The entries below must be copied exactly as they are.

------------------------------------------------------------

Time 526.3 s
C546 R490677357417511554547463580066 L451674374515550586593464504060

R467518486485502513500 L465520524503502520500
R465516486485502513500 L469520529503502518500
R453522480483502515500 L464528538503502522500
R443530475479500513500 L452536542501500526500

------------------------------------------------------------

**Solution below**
Time 526.3 s
C546 R490677357417511554547463580066 L451674374515550586593464504060

R467518486485502513500 L465520524503502520500
R465516486485502513500 L469520529503502518500
R453522480483502515500 L464528538503502522500
R443530475479500513500 L452536542501500526500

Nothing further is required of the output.